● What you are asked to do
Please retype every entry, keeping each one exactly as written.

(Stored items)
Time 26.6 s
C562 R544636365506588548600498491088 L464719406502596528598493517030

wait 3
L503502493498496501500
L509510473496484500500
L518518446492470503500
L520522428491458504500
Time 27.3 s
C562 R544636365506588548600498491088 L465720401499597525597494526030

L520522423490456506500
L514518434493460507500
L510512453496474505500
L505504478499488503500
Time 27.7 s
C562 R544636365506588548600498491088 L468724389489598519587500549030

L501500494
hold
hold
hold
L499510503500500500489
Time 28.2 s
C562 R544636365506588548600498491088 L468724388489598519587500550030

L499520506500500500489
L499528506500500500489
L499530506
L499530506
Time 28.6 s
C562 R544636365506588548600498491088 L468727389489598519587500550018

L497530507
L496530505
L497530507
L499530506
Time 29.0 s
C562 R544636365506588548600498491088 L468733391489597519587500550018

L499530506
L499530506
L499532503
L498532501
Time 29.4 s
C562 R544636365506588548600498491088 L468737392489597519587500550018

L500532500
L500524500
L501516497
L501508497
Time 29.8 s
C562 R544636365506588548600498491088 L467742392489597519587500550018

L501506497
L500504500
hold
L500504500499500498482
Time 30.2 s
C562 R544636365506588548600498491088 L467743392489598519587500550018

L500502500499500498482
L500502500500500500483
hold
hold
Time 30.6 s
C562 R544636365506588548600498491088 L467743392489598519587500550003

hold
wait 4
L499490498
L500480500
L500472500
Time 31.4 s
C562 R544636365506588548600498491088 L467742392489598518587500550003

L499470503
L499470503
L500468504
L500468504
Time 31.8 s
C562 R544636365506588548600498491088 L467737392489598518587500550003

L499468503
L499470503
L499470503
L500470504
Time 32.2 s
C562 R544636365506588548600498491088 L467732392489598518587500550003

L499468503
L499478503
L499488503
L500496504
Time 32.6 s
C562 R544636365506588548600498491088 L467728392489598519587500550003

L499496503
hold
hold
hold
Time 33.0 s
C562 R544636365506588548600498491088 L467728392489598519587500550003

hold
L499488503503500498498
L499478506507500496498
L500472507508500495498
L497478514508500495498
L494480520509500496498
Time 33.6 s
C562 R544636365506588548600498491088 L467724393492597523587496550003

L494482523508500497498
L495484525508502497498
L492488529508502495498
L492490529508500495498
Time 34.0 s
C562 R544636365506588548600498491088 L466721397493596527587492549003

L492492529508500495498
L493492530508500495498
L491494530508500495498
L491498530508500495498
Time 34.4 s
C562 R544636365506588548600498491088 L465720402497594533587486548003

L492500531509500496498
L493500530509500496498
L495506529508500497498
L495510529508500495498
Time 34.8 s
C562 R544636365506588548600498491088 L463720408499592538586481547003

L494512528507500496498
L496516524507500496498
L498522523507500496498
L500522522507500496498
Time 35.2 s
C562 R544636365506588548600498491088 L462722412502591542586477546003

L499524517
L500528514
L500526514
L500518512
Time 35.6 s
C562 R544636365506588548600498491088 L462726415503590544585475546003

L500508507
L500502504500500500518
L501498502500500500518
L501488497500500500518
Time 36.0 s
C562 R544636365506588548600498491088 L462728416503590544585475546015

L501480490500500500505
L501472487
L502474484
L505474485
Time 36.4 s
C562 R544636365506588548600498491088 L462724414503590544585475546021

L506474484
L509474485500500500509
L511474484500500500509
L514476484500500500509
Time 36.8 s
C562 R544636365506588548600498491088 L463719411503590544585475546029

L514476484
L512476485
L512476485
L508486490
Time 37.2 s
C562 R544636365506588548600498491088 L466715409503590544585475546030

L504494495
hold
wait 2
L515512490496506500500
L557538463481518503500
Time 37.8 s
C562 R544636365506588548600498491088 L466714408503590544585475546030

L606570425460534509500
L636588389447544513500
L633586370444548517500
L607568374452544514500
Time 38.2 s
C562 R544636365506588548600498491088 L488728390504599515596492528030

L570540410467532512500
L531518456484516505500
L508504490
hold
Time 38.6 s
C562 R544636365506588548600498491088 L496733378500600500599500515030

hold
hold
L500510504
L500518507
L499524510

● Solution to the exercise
Time 26.6 s
C562 R544636365506588548600498491088 L464719406502596528598493517030

wait 3
L503502493498496501500
L509510473496484500500
L518518446492470503500
L520522428491458504500
Time 27.3 s
C562 R544636365506588548600498491088 L465720401499597525597494526030

L520522423490456506500
L514518434493460507500
L510512453496474505500
L505504478499488503500
Time 27.7 s
C562 R544636365506588548600498491088 L468724389489598519587500549030

L501500494
hold
hold
hold
L499510503500500500489
Time 28.2 s
C562 R544636365506588548600498491088 L468724388489598519587500550030

L499520506500500500489
L499528506500500500489
L499530506
L499530506
Time 28.6 s
C562 R544636365506588548600498491088 L468727389489598519587500550018

L497530507
L496530505
L497530507
L499530506
Time 29.0 s
C562 R544636365506588548600498491088 L468733391489597519587500550018

L499530506
L499530506
L499532503
L498532501
Time 29.4 s
C562 R544636365506588548600498491088 L468737392489597519587500550018

L500532500
L500524500
L501516497
L501508497
Time 29.8 s
C562 R544636365506588548600498491088 L467742392489597519587500550018

L501506497
L500504500
hold
L500504500499500498482
Time 30.2 s
C562 R544636365506588548600498491088 L467743392489598519587500550018

L500502500499500498482
L500502500500500500483
hold
hold
Time 30.6 s
C562 R544636365506588548600498491088 L467743392489598519587500550003

hold
wait 4
L499490498
L500480500
L500472500
Time 31.4 s
C562 R544636365506588548600498491088 L467742392489598518587500550003

L499470503
L499470503
L500468504
L500468504
Time 31.8 s
C562 R544636365506588548600498491088 L467737392489598518587500550003

L499468503
L499470503
L499470503
L500470504
Time 32.2 s
C562 R544636365506588548600498491088 L467732392489598518587500550003

L499468503
L499478503
L499488503
L500496504
Time 32.6 s
C562 R544636365506588548600498491088 L467728392489598519587500550003

L499496503
hold
hold
hold
Time 33.0 s
C562 R544636365506588548600498491088 L467728392489598519587500550003

hold
L499488503503500498498
L499478506507500496498
L500472507508500495498
L497478514508500495498
L494480520509500496498
Time 33.6 s
C562 R544636365506588548600498491088 L467724393492597523587496550003

L494482523508500497498
L495484525508502497498
L492488529508502495498
L492490529508500495498
Time 34.0 s
C562 R544636365506588548600498491088 L466721397493596527587492549003

L492492529508500495498
L493492530508500495498
L491494530508500495498
L491498530508500495498
Time 34.4 s
C562 R544636365506588548600498491088 L465720402497594533587486548003

L492500531509500496498
L493500530509500496498
L495506529508500497498
L495510529508500495498
Time 34.8 s
C562 R544636365506588548600498491088 L463720408499592538586481547003

L494512528507500496498
L496516524507500496498
L498522523507500496498
L500522522507500496498
Time 35.2 s
C562 R544636365506588548600498491088 L462722412502591542586477546003

L499524517
L500528514
L500526514
L500518512
Time 35.6 s
C562 R544636365506588548600498491088 L462726415503590544585475546003

L500508507
L500502504500500500518
L501498502500500500518
L501488497500500500518
Time 36.0 s
C562 R544636365506588548600498491088 L462728416503590544585475546015

L501480490500500500505
L501472487
L502474484
L505474485
Time 36.4 s
C562 R544636365506588548600498491088 L462724414503590544585475546021

L506474484
L509474485500500500509
L511474484500500500509
L514476484500500500509
Time 36.8 s
C562 R544636365506588548600498491088 L463719411503590544585475546029

L514476484
L512476485
L512476485
L508486490
Time 37.2 s
C562 R544636365506588548600498491088 L466715409503590544585475546030

L504494495
hold
wait 2
L515512490496506500500
L557538463481518503500
Time 37.8 s
C562 R544636365506588548600498491088 L466714408503590544585475546030

L606570425460534509500
L636588389447544513500
L633586370444548517500
L607568374452544514500
Time 38.2 s
C562 R544636365506588548600498491088 L488728390504599515596492528030

L570540410467532512500
L531518456484516505500
L508504490
hold
Time 38.6 s
C562 R544636365506588548600498491088 L496733378500600500599500515030

hold
hold
L500510504
L500518507
L499524510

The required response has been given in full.